Wendell Carrington Rice, Zonderman Alan B, Metter E Jeffrey, Najjar Samer S, Waldstein Shari R
Department of Psychology, University of Maryland, Baltimore County, Baltimore, MD 21250, USA.
Stroke. 2009 Oct;40(10):3180-5. doi: 10.1161/STROKEAHA.109.557280. Epub 2009 Jul 30.
Though clinical cardiovascular and cerebrovascular diseases are established risk factors for cognitive decline and dementia, less is known about the relations between vascular health and cognition among individuals without these diseases.

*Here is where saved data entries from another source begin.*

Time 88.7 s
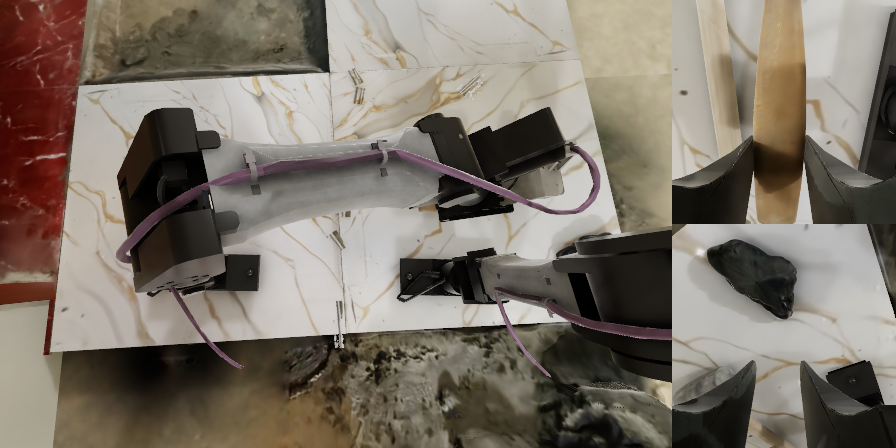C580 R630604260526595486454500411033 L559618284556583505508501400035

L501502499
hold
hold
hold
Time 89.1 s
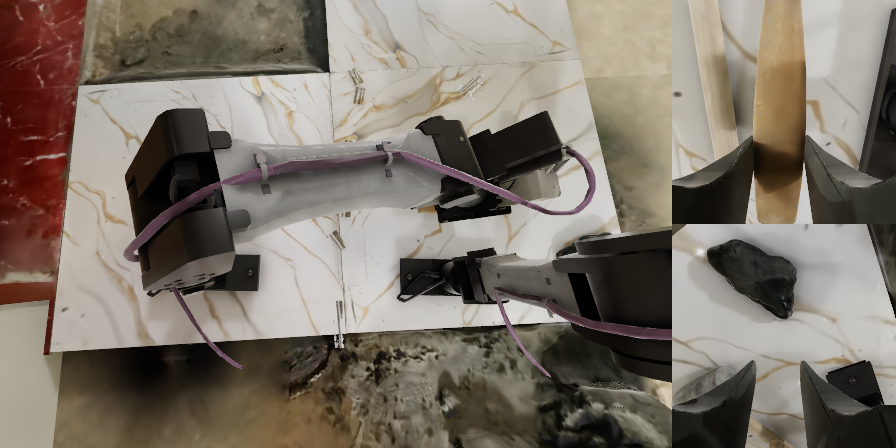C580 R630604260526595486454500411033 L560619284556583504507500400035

Carotid intimal medial thickness (IMT), a measure of subclinical vascular disease, is associated with concurrent decrements in cognitive function, but relatively little research has examined longitudinal relations between carotid IMT and prospective cognitive decline.

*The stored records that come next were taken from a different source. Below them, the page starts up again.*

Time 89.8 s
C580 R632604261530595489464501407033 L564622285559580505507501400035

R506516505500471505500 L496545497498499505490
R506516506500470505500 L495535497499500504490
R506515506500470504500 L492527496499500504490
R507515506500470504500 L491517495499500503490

We examined relations of carotid IMT to prospective trajectories of cognitive function among 538 (aged 20 to 93, 39% male, 66% white) participants in the Baltimore Longitudinal Study of Aging (BLSA) free of known cardiovascular, cerebrovascular, and neurological disease. Participants underwent initial carotid ultrasonography and repeat neuropsychological testing on up to 8 occasions over up to 11 years of follow-up. Mixed-effects regression analyses were adjusted for age, gender, race, education, mean arterial pressure, body mass index, total cholesterol, smoking, depressive symptoms, and cardiovascular medication use.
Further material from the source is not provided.